An Interview With Vikki Wakefield

My guest today is Vikki Wakefield, award-winning Aussie YA novelist whose recent novel Ballad For A Mad Girl I discovered in my goody bag at Reading Matters and reviewed here. I first met Vikki when she visited my school along with authors Adrian Stirling and Tim Pegler, courtesy of the Centre For Youth Literature and Adele Walshe, the head honcho. She had only one novel under her belt at the time, All I Ever Wanted, but she impressed our students no end with her talk and computer images of the drawings she does while thinking about her stories. Every copy of All I Ever Wanted was checked out immediately after the talk! She tells me she hasn't done sketches for this one, but sent me a photo of her "mood board" , which I have posted below. It's nice to know that Vikki is a fellow "pantser" in her writing(a plotter is someone who plans out their story meticulously ahead of time, eg J.K Rowling and my friend Alison Goodman, a pantser does it "by the seat of the pants", eg Vikki and me!)

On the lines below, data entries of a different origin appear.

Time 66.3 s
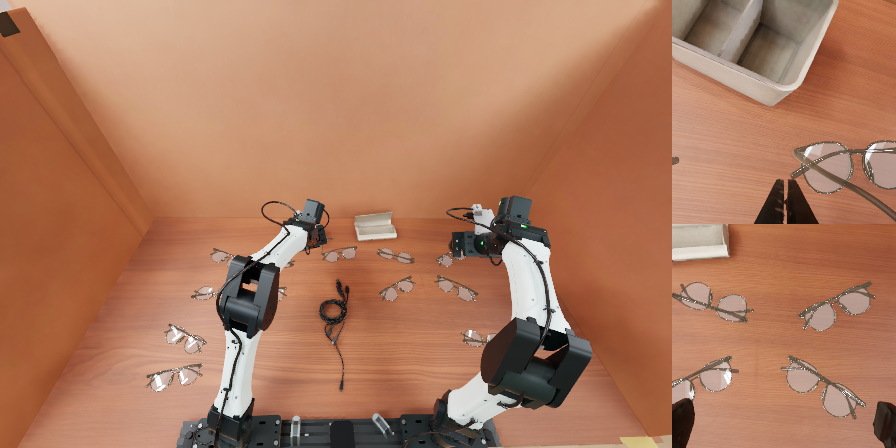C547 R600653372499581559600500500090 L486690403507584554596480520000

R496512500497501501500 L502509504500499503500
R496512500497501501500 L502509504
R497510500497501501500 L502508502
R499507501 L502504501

Ballad For A Mad Girl is a lovely piece of Gothic fiction which I have passed on to my Gothic fiction-loving niece Dezzy, and is Vikki's first speculative fiction. I hope her publishers will submit it for next year's Aurealis Award for speculative fiction, where it is likely to make the shortlist. 

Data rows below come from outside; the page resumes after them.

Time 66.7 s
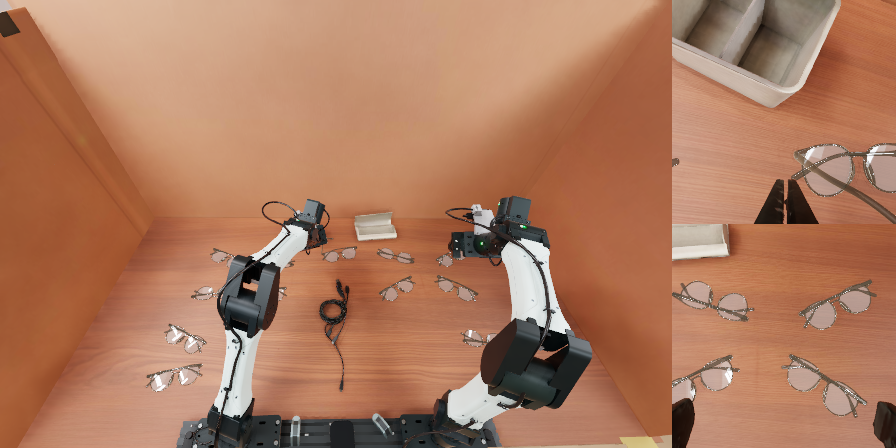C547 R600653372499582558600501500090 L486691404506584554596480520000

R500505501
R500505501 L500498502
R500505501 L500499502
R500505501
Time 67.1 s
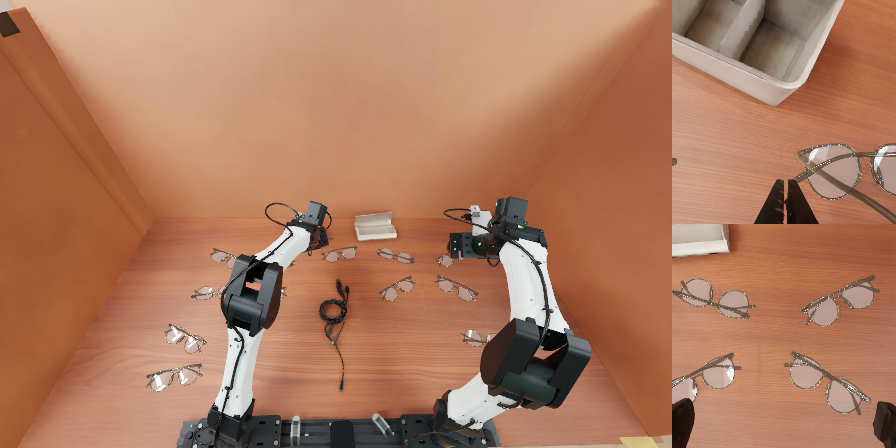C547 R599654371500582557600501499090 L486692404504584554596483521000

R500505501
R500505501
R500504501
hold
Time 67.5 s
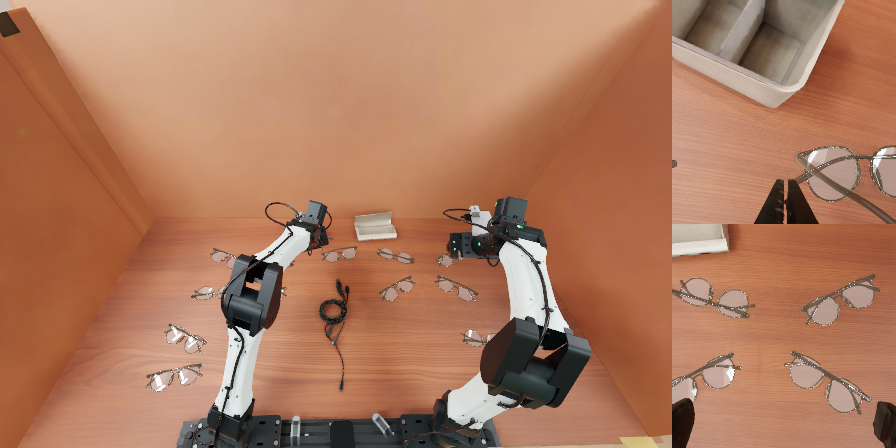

Without further ado, here is Vikki! 

Let's start with an obvious question: where did the idea for Ballad For A Mad Girl come from?

It was a very different book in the beginning and it only started to come together when I found several boxes of old research papers. Many years ago I used to save stories based on urban legendsーI would try to trace more modern incarnations back to their origins to see how stories (passed through generations) had changed. I read through the entire box and got lost in them. That was when I first knew I wanted to include supernatural/horror elements and the story began to evolve from straight contemporary into something else.
Each of your books is different. For example, this one is Australian Gothic, the last one was about some characters who fix up an old drive-in cinema, your first one was humorous ... Will you be trying something different each time, or would you like to do a bit more of the same?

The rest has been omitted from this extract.